Custom type inference

For most scenarios, the @DataTypeHint and @FunctionHint annotations are sufficient to model user-defined functions. But by overriding the automatic type inference defined in the getTypeInference() method, you can create arbitrary functions that behave like built-in system functions.

The following example shows the potential of custom type-inference logic. It uses a string literal argument to determine the result type of a function. The function takes two string arguments: the first argument represents the string to be parsed, the second argument represents the target type.

import org.apache.flink.table.api.DataTypes;
import org.apache.flink.table.catalog.DataTypeFactory;
import org.apache.flink.table.functions.ScalarFunction;
import org.apache.flink.table.types.inference.TypeInference;
import org.apache.flink.types.Row;

public static class LiteralFunction extends ScalarFunction {
  public Object eval(String s, String type) {
    switch (type) {
      case "INT":
        return Integer.valueOf(s);
      case "DOUBLE":
        return Double.valueOf(s);
      case "STRING":
      default:
        return s;
    }
  }

  // The automatic, reflection-based type inference is disabled and
  // replaced by the following logic.
  @Override
  public TypeInference getTypeInference(DataTypeFactory typeFactory) {
    return TypeInference.newBuilder()
      // Specify typed arguments.
      // Parameters are cast implicitly to these types, if necessary.
      .typedArguments(DataTypes.STRING(), DataTypes.STRING())
      // Specify a strategy for the result data type of the function.
      .outputTypeStrategy(callContext -> {
        if (!callContext.isArgumentLiteral(1) || callContext.isArgumentNull(1)) {
          throw callContext.newValidationError("Literal expected for second argument.");
        }
        // Return a data type based on a literal.
        final String literal = callContext.getArgumentValue(1, String.class).orElse("STRING");
        switch (literal) {
          case "INT":
            return Optional.of(DataTypes.INT().notNull());
          case "DOUBLE":
            return Optional.of(DataTypes.DOUBLE().notNull());
          case "STRING":
          default:
            return Optional.of(DataTypes.STRING());
        }
      })
      .build();
  }
}

Named parameters

When you call a user-define function, you can use parameter names to specify the values of the parameters.
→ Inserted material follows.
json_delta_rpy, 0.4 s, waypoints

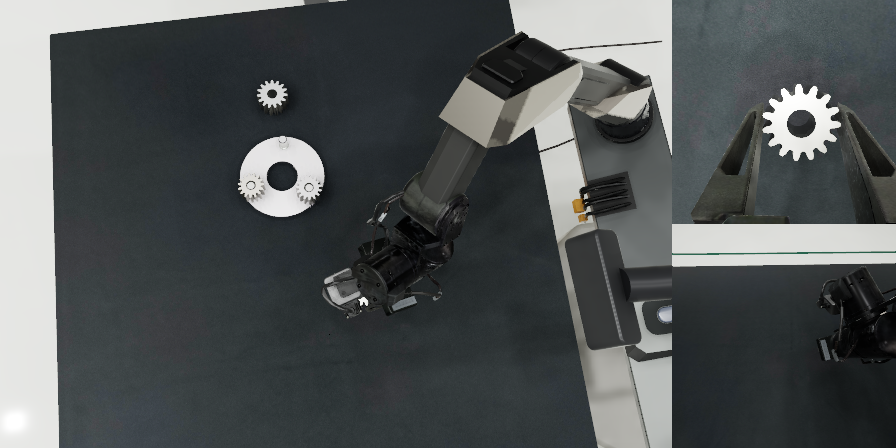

Named parameters enable passing both the parameter name and value to a function. This approach avoids confusion caused by incorrect parameter order, and it improves code readability and maintainability. Also, named parameters can omit optional parameters, which are filled with null by default. Use the @ArgumentHint annotation to specify the name, type, and whether a parameter is required or not.

The following code examples demonstrate how to use @ArgumentHint in different scopes.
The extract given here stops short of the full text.